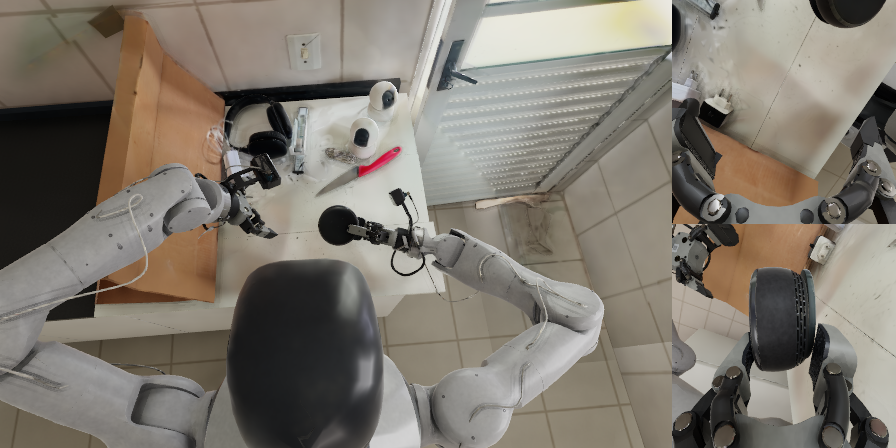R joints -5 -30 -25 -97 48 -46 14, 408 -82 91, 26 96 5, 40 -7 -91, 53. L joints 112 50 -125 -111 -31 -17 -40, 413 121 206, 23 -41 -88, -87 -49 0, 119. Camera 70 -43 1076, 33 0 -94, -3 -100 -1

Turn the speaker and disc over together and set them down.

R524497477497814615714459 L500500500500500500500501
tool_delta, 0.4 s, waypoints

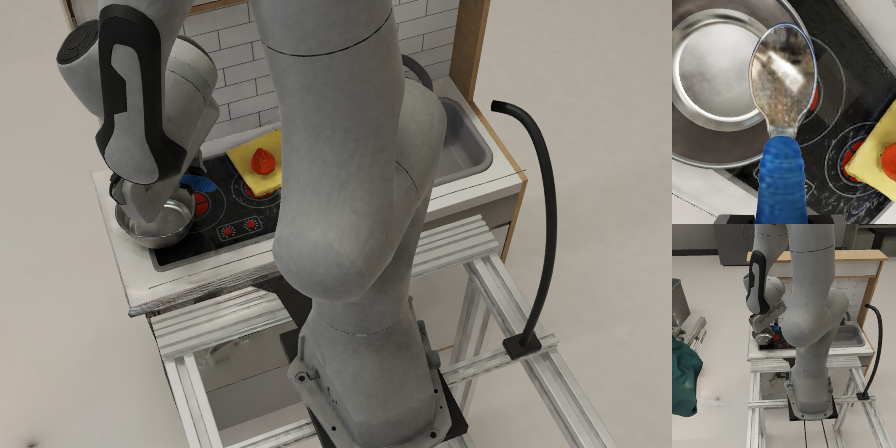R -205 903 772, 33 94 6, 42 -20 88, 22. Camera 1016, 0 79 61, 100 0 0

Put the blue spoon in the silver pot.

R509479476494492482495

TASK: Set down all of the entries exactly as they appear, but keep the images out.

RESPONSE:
R joints -5 -30 -25 -97 48 -46 14, 408 -82 91, 26 96 5, 40 -7 -91, 53. L joints 112 50 -125 -111 -31 -17 -40, 413 121 206, 23 -41 -88, -87 -49 0, 119. Camera 70 -43 1076, 33 0 -94, -3 -100 -1

Turn the speaker and disc over together and set them down.

R524497477497814615714459 L500500500500500500500501
tool_delta, 0.4 s, waypoints

R -205 903 772, 33 94 6, 42 -20 88, 22. Camera 1016, 0 79 61, 100 0 0

Put the blue spoon in the silver pot.

R509479476494492482495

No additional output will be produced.